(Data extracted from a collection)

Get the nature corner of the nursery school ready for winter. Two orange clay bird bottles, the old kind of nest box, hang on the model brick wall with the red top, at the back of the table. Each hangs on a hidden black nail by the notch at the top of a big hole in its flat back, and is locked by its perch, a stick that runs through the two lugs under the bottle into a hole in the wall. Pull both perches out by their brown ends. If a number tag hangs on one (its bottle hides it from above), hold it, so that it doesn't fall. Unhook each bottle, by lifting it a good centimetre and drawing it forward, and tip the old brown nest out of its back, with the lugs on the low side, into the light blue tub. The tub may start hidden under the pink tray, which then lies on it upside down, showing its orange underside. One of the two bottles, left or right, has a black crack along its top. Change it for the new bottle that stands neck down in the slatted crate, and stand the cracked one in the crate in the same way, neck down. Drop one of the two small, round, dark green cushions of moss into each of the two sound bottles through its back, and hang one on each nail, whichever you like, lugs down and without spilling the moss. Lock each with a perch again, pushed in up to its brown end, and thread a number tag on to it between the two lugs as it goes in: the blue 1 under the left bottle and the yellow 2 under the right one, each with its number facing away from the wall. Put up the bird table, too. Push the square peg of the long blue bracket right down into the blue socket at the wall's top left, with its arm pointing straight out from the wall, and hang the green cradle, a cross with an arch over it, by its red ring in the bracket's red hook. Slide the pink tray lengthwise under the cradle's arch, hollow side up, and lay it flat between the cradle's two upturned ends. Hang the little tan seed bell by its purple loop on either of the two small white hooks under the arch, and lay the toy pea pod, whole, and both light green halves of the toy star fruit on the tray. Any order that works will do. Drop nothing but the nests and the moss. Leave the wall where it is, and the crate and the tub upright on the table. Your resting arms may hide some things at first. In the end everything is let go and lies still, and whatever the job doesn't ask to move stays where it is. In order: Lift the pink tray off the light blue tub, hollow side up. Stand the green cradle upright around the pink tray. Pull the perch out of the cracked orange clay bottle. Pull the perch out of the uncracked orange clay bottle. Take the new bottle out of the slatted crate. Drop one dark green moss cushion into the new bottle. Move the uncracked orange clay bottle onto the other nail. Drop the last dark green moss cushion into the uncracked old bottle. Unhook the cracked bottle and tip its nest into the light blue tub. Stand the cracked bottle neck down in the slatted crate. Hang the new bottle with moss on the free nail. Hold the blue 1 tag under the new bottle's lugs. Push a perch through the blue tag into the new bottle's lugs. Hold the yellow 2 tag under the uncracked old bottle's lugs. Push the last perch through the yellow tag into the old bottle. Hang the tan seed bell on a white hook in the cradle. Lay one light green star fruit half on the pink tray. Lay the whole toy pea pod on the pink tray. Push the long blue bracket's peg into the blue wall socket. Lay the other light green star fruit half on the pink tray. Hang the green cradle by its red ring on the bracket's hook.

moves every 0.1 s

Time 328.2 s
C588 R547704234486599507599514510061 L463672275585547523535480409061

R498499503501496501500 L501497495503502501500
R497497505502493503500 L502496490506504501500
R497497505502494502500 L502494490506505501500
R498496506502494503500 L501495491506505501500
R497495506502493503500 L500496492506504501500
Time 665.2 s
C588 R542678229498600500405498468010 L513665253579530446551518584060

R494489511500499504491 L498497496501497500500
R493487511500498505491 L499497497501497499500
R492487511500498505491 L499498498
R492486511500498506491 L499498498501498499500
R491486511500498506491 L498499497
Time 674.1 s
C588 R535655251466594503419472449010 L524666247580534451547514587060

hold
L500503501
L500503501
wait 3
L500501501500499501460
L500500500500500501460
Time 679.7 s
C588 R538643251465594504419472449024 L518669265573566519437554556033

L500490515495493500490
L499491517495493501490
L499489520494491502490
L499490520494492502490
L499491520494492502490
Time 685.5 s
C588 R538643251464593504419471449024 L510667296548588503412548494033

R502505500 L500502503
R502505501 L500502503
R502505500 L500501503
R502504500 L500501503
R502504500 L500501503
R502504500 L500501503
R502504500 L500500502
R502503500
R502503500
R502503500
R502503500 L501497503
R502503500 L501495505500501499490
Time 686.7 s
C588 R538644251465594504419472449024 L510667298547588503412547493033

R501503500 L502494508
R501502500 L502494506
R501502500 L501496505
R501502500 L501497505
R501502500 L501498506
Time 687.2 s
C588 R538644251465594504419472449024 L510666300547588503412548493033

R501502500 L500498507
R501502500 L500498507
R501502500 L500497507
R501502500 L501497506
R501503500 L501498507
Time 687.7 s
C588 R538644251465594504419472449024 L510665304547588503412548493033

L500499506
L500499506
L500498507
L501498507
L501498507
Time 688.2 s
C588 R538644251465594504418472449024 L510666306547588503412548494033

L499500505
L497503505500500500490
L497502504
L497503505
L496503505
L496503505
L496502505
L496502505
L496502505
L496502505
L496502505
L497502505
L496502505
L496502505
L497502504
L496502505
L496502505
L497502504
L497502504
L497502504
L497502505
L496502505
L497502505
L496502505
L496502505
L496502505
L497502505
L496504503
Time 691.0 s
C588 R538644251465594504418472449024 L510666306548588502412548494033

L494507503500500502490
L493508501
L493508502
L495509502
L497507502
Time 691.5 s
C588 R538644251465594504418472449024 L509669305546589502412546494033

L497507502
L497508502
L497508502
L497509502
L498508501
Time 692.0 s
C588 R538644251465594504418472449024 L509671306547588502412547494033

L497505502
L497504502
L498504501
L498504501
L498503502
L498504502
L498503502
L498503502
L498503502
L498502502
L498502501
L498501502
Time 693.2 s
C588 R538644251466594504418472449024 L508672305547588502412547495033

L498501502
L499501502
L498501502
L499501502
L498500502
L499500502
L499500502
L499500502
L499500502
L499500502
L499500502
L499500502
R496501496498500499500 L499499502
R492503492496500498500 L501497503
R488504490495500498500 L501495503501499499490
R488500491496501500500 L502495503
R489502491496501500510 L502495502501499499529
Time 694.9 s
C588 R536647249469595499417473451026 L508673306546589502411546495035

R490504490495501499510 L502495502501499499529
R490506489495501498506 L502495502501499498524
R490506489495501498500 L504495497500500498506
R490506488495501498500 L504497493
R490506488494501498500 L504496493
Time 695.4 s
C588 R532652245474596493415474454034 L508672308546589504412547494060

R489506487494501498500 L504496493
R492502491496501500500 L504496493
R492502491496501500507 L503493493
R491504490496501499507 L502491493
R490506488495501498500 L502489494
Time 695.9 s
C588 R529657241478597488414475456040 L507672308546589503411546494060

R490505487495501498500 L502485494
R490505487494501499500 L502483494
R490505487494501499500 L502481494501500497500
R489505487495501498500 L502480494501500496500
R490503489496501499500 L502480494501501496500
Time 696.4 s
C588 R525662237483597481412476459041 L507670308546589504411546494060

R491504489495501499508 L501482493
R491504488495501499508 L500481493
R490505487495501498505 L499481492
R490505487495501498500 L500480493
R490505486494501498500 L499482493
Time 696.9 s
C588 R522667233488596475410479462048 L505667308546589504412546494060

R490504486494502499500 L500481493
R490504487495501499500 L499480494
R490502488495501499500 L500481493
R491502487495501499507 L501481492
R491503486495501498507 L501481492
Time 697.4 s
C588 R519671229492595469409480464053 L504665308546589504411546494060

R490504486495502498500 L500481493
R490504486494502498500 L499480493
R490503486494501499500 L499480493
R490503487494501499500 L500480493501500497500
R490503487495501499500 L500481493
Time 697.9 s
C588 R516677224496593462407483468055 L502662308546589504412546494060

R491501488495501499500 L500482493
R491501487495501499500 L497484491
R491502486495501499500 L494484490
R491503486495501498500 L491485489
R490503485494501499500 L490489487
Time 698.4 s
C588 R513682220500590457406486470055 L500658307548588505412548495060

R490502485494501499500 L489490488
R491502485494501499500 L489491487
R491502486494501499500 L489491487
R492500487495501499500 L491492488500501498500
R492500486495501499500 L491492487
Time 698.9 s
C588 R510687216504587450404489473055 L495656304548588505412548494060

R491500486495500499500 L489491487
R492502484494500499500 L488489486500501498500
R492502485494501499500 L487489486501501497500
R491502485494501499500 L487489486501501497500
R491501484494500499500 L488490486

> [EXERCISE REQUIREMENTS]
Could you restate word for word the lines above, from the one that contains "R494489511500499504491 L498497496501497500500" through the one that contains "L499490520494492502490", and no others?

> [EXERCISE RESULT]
R494489511500499504491 L498497496501497500500
R493487511500498505491 L499497497501497499500
R492487511500498505491 L499498498
R492486511500498506491 L499498498501498499500
R491486511500498506491 L498499497
Time 674.1 s
C588 R535655251466594503419472449010 L524666247580534451547514587060

hold
L500503501
L500503501
wait 3
L500501501500499501460
L500500500500500501460
Time 679.7 s
C588 R538643251465594504419472449024 L518669265573566519437554556033

L500490515495493500490
L499491517495493501490
L499489520494491502490
L499490520494492502490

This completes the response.